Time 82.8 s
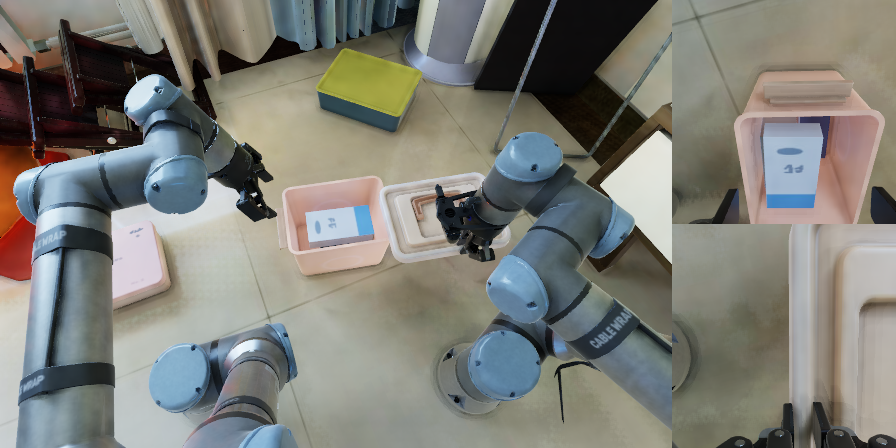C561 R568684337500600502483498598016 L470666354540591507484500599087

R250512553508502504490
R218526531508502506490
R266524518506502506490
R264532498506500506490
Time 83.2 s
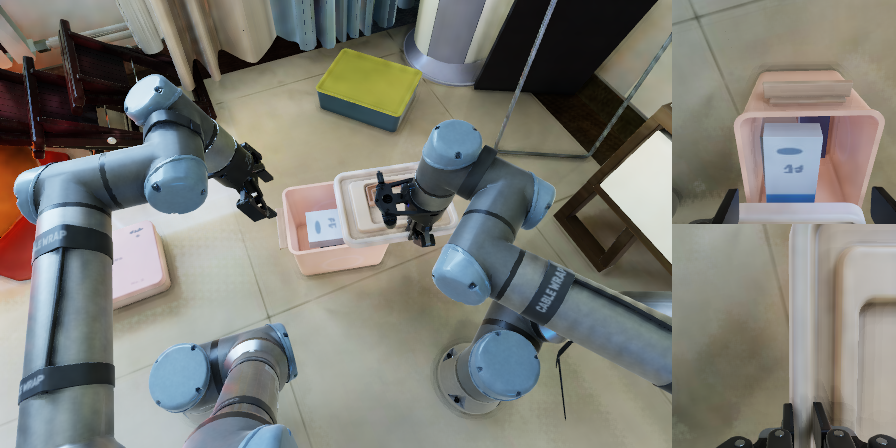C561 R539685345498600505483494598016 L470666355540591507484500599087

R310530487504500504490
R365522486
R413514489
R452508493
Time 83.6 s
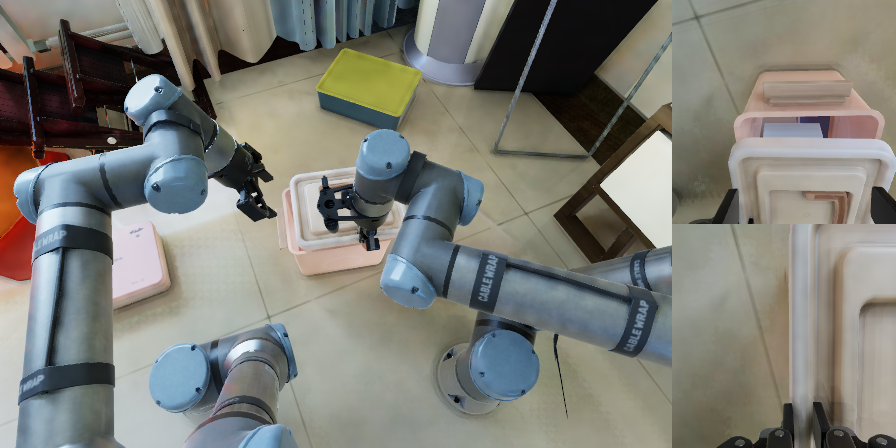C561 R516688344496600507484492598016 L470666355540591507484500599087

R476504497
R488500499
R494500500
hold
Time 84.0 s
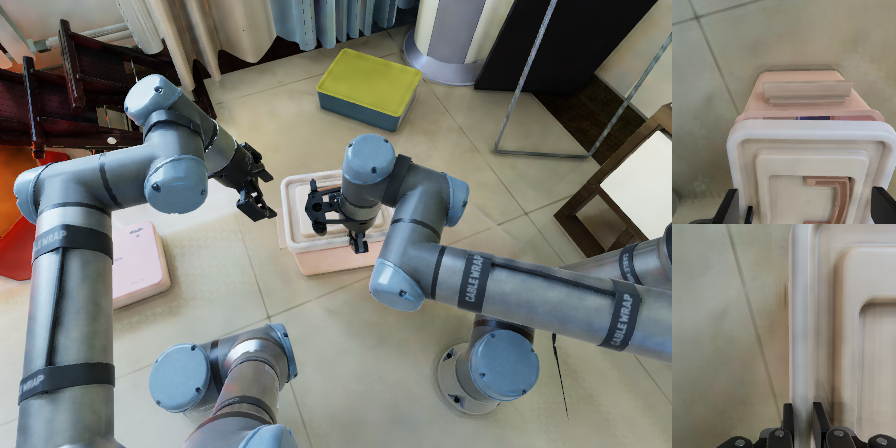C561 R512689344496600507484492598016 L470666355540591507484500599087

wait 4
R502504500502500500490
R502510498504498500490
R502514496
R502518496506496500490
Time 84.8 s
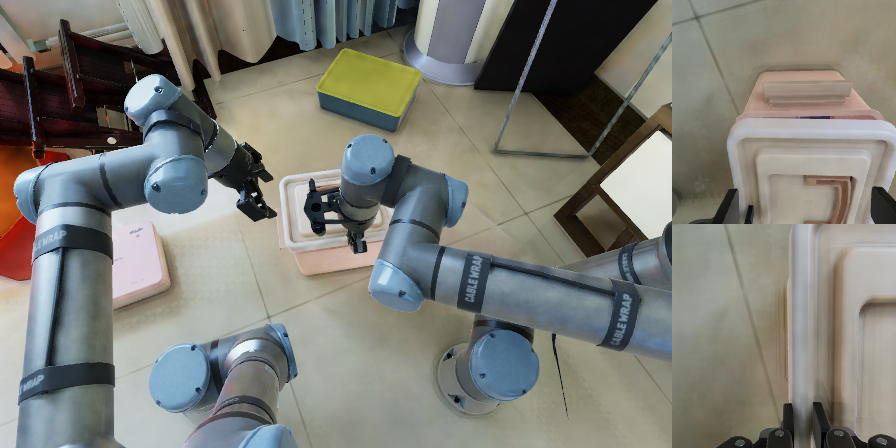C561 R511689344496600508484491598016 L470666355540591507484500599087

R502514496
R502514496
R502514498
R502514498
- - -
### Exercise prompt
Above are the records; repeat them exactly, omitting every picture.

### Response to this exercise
Time 82.8 s
C561 R568684337500600502483498598016 L470666354540591507484500599087

R250512553508502504490
R218526531508502506490
R266524518506502506490
R264532498506500506490
Time 83.2 s
C561 R539685345498600505483494598016 L470666355540591507484500599087

R310530487504500504490
R365522486
R413514489
R452508493
Time 83.6 s
C561 R516688344496600507484492598016 L470666355540591507484500599087

R476504497
R488500499
R494500500
hold
Time 84.0 s
C561 R512689344496600507484492598016 L470666355540591507484500599087

wait 4
R502504500502500500490
R502510498504498500490
R502514496
R502518496506496500490
Time 84.8 s
C561 R511689344496600508484491598016 L470666355540591507484500599087

R502514496
R502514496
R502514498
R502514498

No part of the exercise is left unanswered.